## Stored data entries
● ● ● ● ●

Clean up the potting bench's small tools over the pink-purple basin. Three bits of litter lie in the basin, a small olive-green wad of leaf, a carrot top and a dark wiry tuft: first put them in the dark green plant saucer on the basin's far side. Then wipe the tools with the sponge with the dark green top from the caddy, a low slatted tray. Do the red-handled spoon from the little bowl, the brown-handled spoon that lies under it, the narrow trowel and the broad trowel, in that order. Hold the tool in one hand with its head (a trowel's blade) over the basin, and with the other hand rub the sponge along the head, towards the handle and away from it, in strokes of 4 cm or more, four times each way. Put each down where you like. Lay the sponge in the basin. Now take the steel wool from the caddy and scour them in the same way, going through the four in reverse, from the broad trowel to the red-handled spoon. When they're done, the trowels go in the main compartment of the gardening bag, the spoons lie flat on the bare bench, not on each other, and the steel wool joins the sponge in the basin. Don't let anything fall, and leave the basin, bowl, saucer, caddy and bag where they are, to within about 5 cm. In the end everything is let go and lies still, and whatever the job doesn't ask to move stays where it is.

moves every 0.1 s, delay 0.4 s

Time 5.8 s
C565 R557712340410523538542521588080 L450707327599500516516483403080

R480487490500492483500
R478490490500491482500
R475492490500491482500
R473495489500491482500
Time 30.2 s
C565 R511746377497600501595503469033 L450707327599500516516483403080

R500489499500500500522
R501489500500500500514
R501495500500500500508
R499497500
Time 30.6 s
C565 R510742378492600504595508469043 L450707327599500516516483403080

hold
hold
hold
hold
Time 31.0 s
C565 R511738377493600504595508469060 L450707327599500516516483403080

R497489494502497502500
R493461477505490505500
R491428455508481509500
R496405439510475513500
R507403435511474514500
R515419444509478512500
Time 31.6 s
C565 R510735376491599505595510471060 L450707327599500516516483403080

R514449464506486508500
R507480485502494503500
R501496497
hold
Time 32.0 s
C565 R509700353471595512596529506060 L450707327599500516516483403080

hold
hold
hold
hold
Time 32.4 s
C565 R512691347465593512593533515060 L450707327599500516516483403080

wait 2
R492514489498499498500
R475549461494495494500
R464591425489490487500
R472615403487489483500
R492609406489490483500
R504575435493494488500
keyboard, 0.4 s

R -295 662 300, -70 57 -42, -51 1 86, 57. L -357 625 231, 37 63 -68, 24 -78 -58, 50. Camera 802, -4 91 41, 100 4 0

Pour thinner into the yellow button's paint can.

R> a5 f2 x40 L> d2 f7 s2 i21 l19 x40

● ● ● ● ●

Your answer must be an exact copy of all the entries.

Clean up the potting bench's small tools over the pink-purple basin. Three bits of litter lie in the basin, a small olive-green wad of leaf, a carrot top and a dark wiry tuft: first put them in the dark green plant saucer on the basin's far side. Then wipe the tools with the sponge with the dark green top from the caddy, a low slatted tray. Do the red-handled spoon from the little bowl, the brown-handled spoon that lies under it, the narrow trowel and the broad trowel, in that order. Hold the tool in one hand with its head (a trowel's blade) over the basin, and with the other hand rub the sponge along the head, towards the handle and away from it, in strokes of 4 cm or more, four times each way. Put each down where you like. Lay the sponge in the basin. Now take the steel wool from the caddy and scour them in the same way, going through the four in reverse, from the broad trowel to the red-handled spoon. When they're done, the trowels go in the main compartment of the gardening bag, the spoons lie flat on the bare bench, not on each other, and the steel wool joins the sponge in the basin. Don't let anything fall, and leave the basin, bowl, saucer, caddy and bag where they are, to within about 5 cm. In the end everything is let go and lies still, and whatever the job doesn't ask to move stays where it is.

moves every 0.1 s, delay 0.4 s

Time 5.8 s
C565 R557712340410523538542521588080 L450707327599500516516483403080

R480487490500492483500
R478490490500491482500
R475492490500491482500
R473495489500491482500
Time 30.2 s
C565 R511746377497600501595503469033 L450707327599500516516483403080

R500489499500500500522
R501489500500500500514
R501495500500500500508
R499497500
Time 30.6 s
C565 R510742378492600504595508469043 L450707327599500516516483403080

hold
hold
hold
hold
Time 31.0 s
C565 R511738377493600504595508469060 L450707327599500516516483403080

R497489494502497502500
R493461477505490505500
R491428455508481509500
R496405439510475513500
R507403435511474514500
R515419444509478512500
Time 31.6 s
C565 R510735376491599505595510471060 L450707327599500516516483403080

R514449464506486508500
R507480485502494503500
R501496497
hold
Time 32.0 s
C565 R509700353471595512596529506060 L450707327599500516516483403080

hold
hold
hold
hold
Time 32.4 s
C565 R512691347465593512593533515060 L450707327599500516516483403080

wait 2
R492514489498499498500
R475549461494495494500
R464591425489490487500
R472615403487489483500
R492609406489490483500
R504575435493494488500
keyboard, 0.4 s

R -295 662 300, -70 57 -42, -51 1 86, 57. L -357 625 231, 37 63 -68, 24 -78 -58, 50. Camera 802, -4 91 41, 100 4 0

Pour thinner into the yellow button's paint can.

R> a5 f2 x40 L> d2 f7 s2 i21 l19 x40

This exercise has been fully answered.